While you'd _expect_ to find HP-UX racked in a datacenter, you can also find it on workstations, where its proprietary VUE desktop environment eventually morphed into CDE (which, ironically, I've only ever used on Solaris).
It powered at least one early, pre-laptop-form-factor portable PC, the HP Integral. And you can also find it running on oscilloscopes, logic analyzers, and other test equipment from the 80s and 90s.
I still run 10.20 on my old PARISC box for that reason.
I was instantly jealous of the devs who got the SGI machines, not only did they have color monitors (!) but they got to play networked games with each other (battletanks I think?) at lunchtimes.
We would play that and networked Doom on the chemistry department’s SGI machines. The students trying to do real work were less than enthusiastic.
Egads, was Itanic ever slow for anything not manually optimized to run on it.
* http://miod.online.fr/software/openbsd/stories/boot_hppa.htm...
* Via: http://undeadly.org/cgi?action=article;sid=20251231080327
I remember giving a talk at Chico State University back in the dotcom era, and got a tour of the CS dept; they had various systems running on Solaris, AIX, etc, all with "normal" naming conventions. But anything with HPUX was named after diseases (e.g. Typhus, Malaria) and the feeling in the dept was not subtle.

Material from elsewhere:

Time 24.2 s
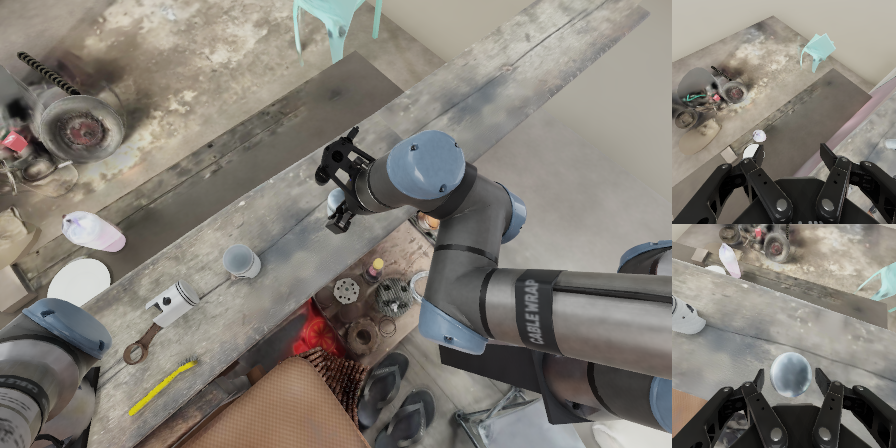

But in some sense, every high-performance platform back then was an abomination. Whether it was the variant of AIX on an SP2, the weirdly unique Irix versions that seemed to exist in each Origin system at each national lab, or the painfully slow fork/exec on a Cray T3E frontend system when compiling apps.
Irix, Solaris and NeXTSTEP are my favourite UNIXes.
The system was still expensive enough that we had a single tower for the whole class, we would take turns into the system, having prepared our samples on MS-DOS using Turbo C, with mocks for the UNIX system calls and conditional makefiles.